Modern educators may feel that narration is too time-consuming, that it reflects an antiquated focus on book learning, or that it does not involve the class as actively in the learning process as multi-sensory, tech-savvy PowerPoint lectures with periodic buzzer quizzes do.
Classical educators will be intrigued by the claim that narration was the traditional default mode of education. And if convinced, the very fact that it is old may be enough for them. Tried and true, and therefore worth trying again! And all the more so, since it is strikingly different from the standard modus operandi or mode of operating in modern education.
But why should we practice narration? Well, as a tool of learning, a la Dorothy Sayers, narration embodies in practice one of classical education’s core principles: self-education.
The Classical Principle of Self-Education
The principle of self-education is the classical tradition’s idea that students should be taught how to learn for themselves rather than simply being taught facts. They should be taught how to think, not what to think.
Dorothy Sayers probably expressed this idea most memorably at the end of her 1949 essay on the lost tools of learning. Sayers bemoans how the teachers “are doing for their pupils the work which the pupils themselves ought to do,” and then she concludes with a statement summing up the heart of her philosophy:
Classical educators may be surprised to learn that Charlotte Mason, a late nineteenth-century British educator, anticipated her in this. She is often quoted as saying, “There is no education but self-education,” by which she meant that the students must do the work of learning for themselves, rather than be spoon-fed by their teachers.
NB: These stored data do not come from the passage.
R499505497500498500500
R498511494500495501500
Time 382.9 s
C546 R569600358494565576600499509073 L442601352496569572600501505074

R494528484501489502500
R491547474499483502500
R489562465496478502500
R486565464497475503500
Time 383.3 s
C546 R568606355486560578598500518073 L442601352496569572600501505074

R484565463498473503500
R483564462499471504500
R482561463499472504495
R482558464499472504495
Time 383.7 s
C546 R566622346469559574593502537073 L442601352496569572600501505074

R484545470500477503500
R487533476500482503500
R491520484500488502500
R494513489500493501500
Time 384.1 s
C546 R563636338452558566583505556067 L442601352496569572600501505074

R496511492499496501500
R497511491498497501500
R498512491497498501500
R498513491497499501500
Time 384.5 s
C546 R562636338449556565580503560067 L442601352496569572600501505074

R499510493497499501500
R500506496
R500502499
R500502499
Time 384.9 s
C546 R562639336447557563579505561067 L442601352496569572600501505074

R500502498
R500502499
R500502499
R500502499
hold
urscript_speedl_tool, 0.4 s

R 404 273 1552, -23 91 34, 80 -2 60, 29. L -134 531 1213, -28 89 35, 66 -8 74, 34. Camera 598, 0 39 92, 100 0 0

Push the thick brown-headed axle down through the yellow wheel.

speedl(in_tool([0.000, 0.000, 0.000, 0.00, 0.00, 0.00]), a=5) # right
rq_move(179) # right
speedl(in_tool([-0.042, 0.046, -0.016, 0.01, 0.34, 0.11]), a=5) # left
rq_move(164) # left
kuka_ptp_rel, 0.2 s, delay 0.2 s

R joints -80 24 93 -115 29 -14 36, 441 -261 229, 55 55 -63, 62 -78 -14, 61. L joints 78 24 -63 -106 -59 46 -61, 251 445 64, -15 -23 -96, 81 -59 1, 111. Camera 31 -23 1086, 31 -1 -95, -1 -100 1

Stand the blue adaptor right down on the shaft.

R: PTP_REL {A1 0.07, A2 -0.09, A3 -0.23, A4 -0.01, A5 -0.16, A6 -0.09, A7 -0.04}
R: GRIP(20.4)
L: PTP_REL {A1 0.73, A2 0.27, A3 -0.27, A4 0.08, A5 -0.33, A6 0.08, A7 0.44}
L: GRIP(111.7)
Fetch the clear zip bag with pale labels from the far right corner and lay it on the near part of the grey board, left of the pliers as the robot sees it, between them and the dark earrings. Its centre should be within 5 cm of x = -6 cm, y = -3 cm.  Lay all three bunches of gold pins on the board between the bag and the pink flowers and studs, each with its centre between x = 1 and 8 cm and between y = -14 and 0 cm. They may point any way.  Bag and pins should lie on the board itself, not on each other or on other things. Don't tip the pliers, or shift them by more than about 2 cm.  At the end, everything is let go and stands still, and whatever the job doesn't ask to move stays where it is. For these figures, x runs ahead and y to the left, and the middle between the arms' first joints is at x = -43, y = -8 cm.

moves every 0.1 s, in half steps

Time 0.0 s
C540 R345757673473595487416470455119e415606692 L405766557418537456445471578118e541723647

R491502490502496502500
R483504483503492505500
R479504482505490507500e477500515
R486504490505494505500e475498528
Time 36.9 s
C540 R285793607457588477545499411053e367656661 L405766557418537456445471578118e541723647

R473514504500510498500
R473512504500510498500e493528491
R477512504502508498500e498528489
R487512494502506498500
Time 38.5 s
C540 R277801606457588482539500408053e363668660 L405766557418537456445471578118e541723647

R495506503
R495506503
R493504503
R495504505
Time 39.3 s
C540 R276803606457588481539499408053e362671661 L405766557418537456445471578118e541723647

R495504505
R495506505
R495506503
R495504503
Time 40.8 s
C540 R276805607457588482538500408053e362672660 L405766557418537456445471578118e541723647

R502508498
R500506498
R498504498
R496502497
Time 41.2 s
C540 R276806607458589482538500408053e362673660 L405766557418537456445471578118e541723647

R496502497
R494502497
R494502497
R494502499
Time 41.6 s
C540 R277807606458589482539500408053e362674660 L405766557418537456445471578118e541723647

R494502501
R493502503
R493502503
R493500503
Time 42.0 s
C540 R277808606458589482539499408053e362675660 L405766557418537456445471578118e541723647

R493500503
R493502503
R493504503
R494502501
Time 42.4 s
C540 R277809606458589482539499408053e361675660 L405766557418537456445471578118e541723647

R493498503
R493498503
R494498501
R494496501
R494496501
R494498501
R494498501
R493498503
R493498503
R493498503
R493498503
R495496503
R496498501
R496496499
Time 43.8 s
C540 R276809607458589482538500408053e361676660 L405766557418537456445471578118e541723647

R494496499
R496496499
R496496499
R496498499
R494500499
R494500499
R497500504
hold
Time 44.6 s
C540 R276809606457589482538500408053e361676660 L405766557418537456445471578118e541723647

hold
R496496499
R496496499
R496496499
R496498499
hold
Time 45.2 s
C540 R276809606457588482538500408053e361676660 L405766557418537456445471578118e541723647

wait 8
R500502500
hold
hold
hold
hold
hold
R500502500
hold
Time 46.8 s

In her third volume, School Education, Charlotte Mason claims that the
Many times in her works Charlotte Mason bemoans the flood of ineffective teacher-talk or the type of textbooks that are as dry as sawdust, or the watered-down books for children that she calls “twaddle.” In her final volume, she said, “I am jealous for the children; every modern educational movement tends to belittle them intellectually . . .”
But of course, it’s not as if the principle of self-education was new to either of them. It’s simply a truism of the classical tradition itself, and one of its most important principles at that.
This principle of self-education comes out a Christian respect for children as persons made in the image of God, rather than as empty receptacles waiting to be filled with the teacher’s knowledge, poured down as from on high.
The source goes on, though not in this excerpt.